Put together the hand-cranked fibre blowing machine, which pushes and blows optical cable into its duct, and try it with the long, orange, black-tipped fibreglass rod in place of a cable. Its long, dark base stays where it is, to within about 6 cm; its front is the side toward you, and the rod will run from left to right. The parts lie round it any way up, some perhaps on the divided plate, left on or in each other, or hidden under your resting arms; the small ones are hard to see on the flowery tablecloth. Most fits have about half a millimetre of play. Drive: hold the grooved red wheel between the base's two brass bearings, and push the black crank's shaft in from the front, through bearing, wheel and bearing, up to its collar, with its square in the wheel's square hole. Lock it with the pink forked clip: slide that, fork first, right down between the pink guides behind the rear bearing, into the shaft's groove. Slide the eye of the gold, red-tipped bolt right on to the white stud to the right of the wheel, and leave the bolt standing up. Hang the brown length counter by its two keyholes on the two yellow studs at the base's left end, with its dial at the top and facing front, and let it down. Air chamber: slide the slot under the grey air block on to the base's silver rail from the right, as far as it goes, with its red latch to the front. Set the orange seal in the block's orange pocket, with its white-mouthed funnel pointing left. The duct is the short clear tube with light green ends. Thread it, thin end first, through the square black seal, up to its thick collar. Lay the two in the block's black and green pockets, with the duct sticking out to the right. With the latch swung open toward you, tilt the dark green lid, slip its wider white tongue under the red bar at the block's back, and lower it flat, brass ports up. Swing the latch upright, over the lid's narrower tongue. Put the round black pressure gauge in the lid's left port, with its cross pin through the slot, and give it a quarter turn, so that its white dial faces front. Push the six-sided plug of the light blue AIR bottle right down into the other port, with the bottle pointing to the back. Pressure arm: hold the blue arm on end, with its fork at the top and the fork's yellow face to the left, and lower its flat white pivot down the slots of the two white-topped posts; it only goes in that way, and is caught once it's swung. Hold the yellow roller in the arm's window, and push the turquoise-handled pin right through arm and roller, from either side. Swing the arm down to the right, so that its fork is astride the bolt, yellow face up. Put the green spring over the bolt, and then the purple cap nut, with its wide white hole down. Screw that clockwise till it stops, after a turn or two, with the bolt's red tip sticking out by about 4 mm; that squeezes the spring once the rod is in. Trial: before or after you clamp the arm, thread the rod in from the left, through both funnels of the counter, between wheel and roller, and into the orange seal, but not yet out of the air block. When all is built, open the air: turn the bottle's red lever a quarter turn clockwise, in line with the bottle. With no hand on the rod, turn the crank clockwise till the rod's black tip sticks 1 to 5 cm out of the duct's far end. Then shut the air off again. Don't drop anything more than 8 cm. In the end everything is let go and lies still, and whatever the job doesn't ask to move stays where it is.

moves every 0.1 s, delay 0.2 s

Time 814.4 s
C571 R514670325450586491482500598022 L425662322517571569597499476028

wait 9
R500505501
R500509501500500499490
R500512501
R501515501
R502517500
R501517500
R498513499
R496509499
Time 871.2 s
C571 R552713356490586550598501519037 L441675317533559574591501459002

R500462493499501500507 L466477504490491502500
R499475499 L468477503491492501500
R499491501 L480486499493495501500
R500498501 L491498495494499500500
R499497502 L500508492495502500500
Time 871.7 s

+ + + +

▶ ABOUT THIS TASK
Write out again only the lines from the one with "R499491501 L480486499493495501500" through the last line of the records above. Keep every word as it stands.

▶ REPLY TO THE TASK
R499491501 L480486499493495501500
R500498501 L491498495494499500500
R499497502 L500508492495502500500
Time 871.7 s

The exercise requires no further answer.